Effective boards are ones that are transparent and communicate clearly, with no nasty surprises. Board packs should contain enough information to make decisions without being overly burdensome. There was broad agreement that the most effective non-executive directors are prepared to engage with the business beyond the boardroom.
Michael Ansell, a partner at remuneration consultant, h2glenfern, said that remuneration was a potentially complex subject that companies must address before going public. This will likely mean a more formal, structured approach that aligns executives with shareholders. Private firms should consider forming a remuneration committee 12 months before a potential IPO.
Remuneration policies will be scrutinised by all stakeholders. Timely and transparent disclosure will help boards minimise potential controversies and build trust with key stakeholders.
How Investec can help
Jonathan Arrowsmith, Investec’s Head of Investment Banking, highlighted Investec’s distinctive culture. “As a founder-led business, Investec operates with an entrepreneurial perspective that sets us apart”. Broad experience and deep expertise help Investec steer companies through every stage of the IPO journey, from the first exploratory conversation to full-service brokerage.
Many companies prefer to test the water before making a commitment. Investec can introduce firms to a select group of potential investors, using the feedback to shape any future transaction.
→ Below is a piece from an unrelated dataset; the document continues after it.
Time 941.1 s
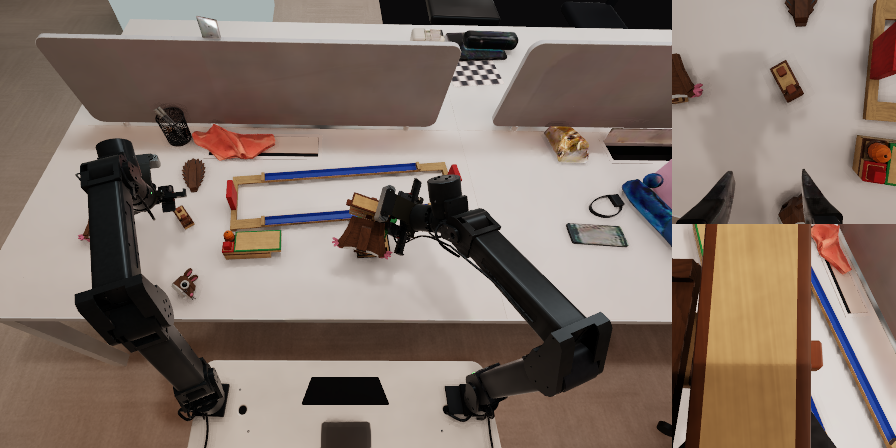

Issues often considered at this stage include the percentage of the company to be listed and the total amount of money to be raised. Positive feedback could be a green light to a full IPO. Negative feedback at this stage comes with a limited cost and could be an opportunity to reflect and reposition the investment case.
Finally, Investec can also play a critical role in helping companies establish their IPO valuation. Typically, valuations are based on a multiple of current-year earnings and a peer group comparison. A good broker should encourage conservative forecasts to minimise any potential IPO discount and to allow the potential for earnings upgrades later in the cycle.